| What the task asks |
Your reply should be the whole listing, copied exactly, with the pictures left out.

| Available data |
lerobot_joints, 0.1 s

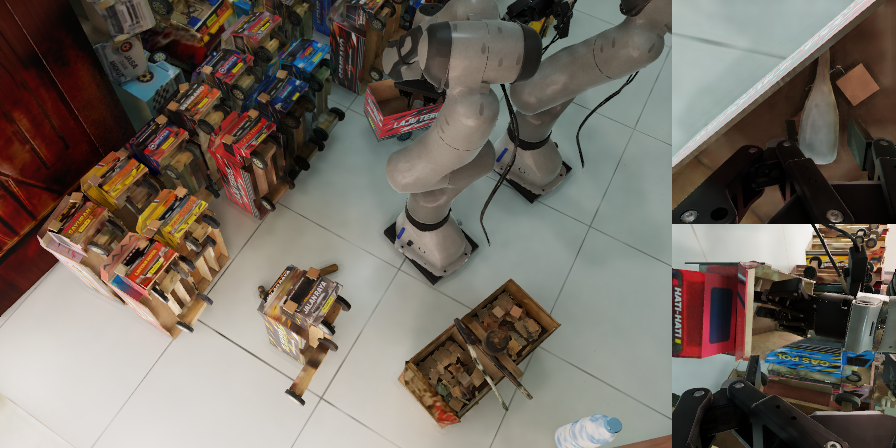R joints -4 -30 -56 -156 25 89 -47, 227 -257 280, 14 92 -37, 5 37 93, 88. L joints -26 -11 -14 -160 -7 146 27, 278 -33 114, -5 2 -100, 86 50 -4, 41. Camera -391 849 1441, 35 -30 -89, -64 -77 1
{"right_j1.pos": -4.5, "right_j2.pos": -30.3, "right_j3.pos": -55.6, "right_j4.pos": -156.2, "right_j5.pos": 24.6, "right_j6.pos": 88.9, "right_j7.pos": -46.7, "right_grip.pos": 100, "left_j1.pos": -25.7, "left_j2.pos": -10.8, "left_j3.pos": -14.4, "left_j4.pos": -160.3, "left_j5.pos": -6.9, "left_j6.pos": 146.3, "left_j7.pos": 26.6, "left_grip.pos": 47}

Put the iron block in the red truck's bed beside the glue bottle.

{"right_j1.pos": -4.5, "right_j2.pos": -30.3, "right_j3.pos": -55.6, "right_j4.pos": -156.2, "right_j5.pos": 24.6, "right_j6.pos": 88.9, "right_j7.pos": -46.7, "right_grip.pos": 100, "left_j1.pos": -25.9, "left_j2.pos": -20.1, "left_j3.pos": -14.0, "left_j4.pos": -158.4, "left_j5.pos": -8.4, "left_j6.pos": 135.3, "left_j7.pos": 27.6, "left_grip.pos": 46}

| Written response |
lerobot_joints, 0.1 s

R joints -4 -30 -56 -156 25 89 -47, 227 -257 280, 14 92 -37, 5 37 93, 88. L joints -26 -11 -14 -160 -7 146 27, 278 -33 114, -5 2 -100, 86 50 -4, 41. Camera -391 849 1441, 35 -30 -89, -64 -77 1
{"right_j1.pos": -4.5, "right_j2.pos": -30.3, "right_j3.pos": -55.6, "right_j4.pos": -156.2, "right_j5.pos": 24.6, "right_j6.pos": 88.9, "right_j7.pos": -46.7, "right_grip.pos": 100, "left_j1.pos": -25.7, "left_j2.pos": -10.8, "left_j3.pos": -14.4, "left_j4.pos": -160.3, "left_j5.pos": -6.9, "left_j6.pos": 146.3, "left_j7.pos": 26.6, "left_grip.pos": 47}

Put the iron block in the red truck's bed beside the glue bottle.

{"right_j1.pos": -4.5, "right_j2.pos": -30.3, "right_j3.pos": -55.6, "right_j4.pos": -156.2, "right_j5.pos": 24.6, "right_j6.pos": 88.9, "right_j7.pos": -46.7, "right_grip.pos": 100, "left_j1.pos": -25.9, "left_j2.pos": -20.1, "left_j3.pos": -14.0, "left_j4.pos": -158.4, "left_j5.pos": -8.4, "left_j6.pos": 135.3, "left_j7.pos": 27.6, "left_grip.pos": 46}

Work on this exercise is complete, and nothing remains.